人天生具有好奇心,並屢有涉險之衝動。小時候,母親說不能用手指月亮,否則耳朵會被割。當時人小,不知禁忌與圖騰的由來,只是涉險的衝動難捺,終於用手對著月牙兒指了一下。當夜蒙頭而睡,醒來後耳朵還在,這才心安。

  寫恐怖小說是從2000年開始的事。但按因果而論,彷彿也有跡可循。上個世紀八十年代文學復興,我亦寫了不少詩和短篇小說發表。但小說發表時多被排在「實驗小說」欄目,究其理由,除語言、結構外,題材比較玄幻。記得一篇小說叫《迷路迷》,說是一人專好迷路,竟走到冥城去了,一夜經歷讓人駭然。另一篇叫《木狐》,其實寫的是下象棋的故事。這「木狐」的知識來源於流沙河先生,當時我正與一詩友下圍棋,流沙河先生在旁見之,便說古人叫象棋為木狐,那圍棋也可稱為黑狐和白狐了。棋能變狐,狐能生魅,因此我這篇小說不玄乎才怪。

  寫什麼,怎麼寫,文學中人歷來為其勞神費力。讀者卻不然,曰其「好看」,或者相反。回望幾百年,《三國演義》《水滸》《聊齋誌異》《紅樓夢》《西遊記》,好看之中我發現類型化小說早已有之,現在的歷史小說、武俠小說、恐怖小說、言情小說、玄幻小說,分門別類前人都做過了,而後來的小說卻是越寫越窄,這一點兒也不安逸。因此決定寫類型小說。選定「恐怖」僅僅是個性使然。至於「恐懼」為何成為人類集體潛意識之一種,那是遺傳學家要探究的事。比如對黑夜、對死亡、對星空、對蛇等等,人確實心有畏懼。我曾經大膽設想過,蛇讓人毛骨悚然的程度在某種意義上遠超過虎,會不會是人類早期曾遭受過蛇的大規模襲擊,從而在記憶上打下印記?
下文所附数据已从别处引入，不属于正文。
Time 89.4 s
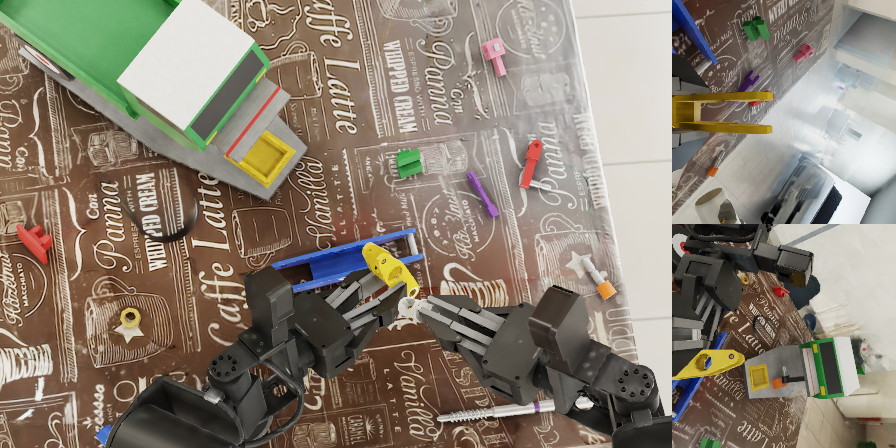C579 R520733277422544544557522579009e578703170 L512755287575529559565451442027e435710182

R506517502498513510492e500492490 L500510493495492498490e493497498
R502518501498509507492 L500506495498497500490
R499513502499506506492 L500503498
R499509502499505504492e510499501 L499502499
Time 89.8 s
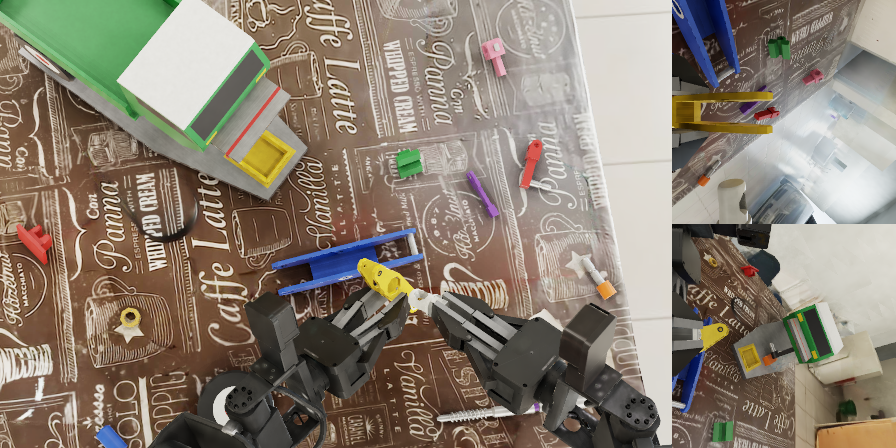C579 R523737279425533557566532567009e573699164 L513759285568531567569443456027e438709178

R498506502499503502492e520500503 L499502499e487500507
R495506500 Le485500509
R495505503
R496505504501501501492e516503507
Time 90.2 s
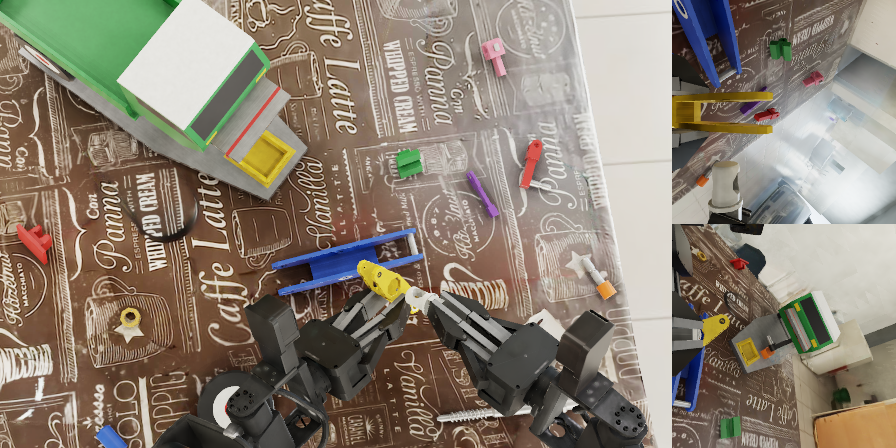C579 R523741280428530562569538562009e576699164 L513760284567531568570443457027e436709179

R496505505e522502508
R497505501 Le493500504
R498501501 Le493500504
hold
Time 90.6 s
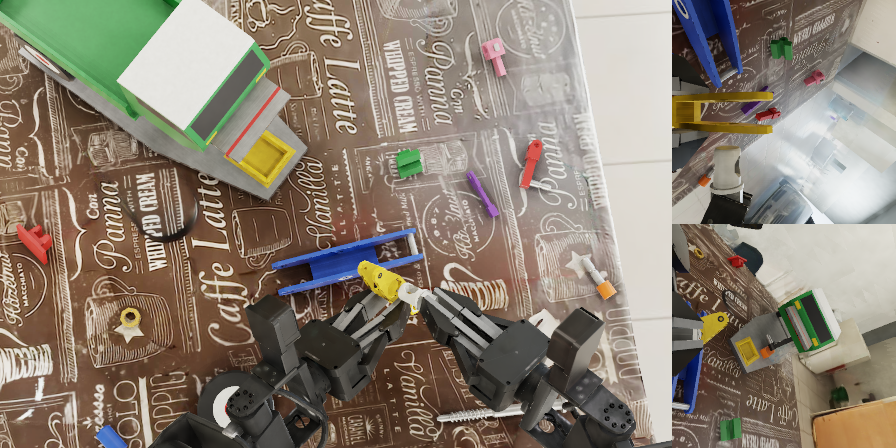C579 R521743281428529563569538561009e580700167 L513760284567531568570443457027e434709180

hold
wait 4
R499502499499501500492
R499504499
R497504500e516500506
  進入現代,對人自身的研究使隱藏的恐怖進一步顯現。在經驗世界中,我們都記得一些奇怪的反覆出現的東西,一些使判斷發生迷惑的東西,一些現實與非現實界限模糊的東西,一些使自我分裂或錯位的東西。而弗洛伊德認為,這正是恐怖的起源。

  恐怖小說在中國儘管有《聊齋誌異》墊底,但現在卻被歐美日韓搶了風頭。除日本的《午夜凶鈴》人所盡知外,美國的斯蒂芬·金的作品在中國亦不斷印行。這位與19世紀的恐怖小說家愛倫·坡同國籍的恐怖大王,其作品的印行數量據稱僅次於《聖經》。個中緣由,也許是西方國家有偵探小說的傳統吧。從柯南道爾的《福爾摩斯探案集》,到阿加莎·克裡斯蒂的79本偵探小說風行世界,都為恐怖小說這種偵探小說的親戚作了出場鋪墊。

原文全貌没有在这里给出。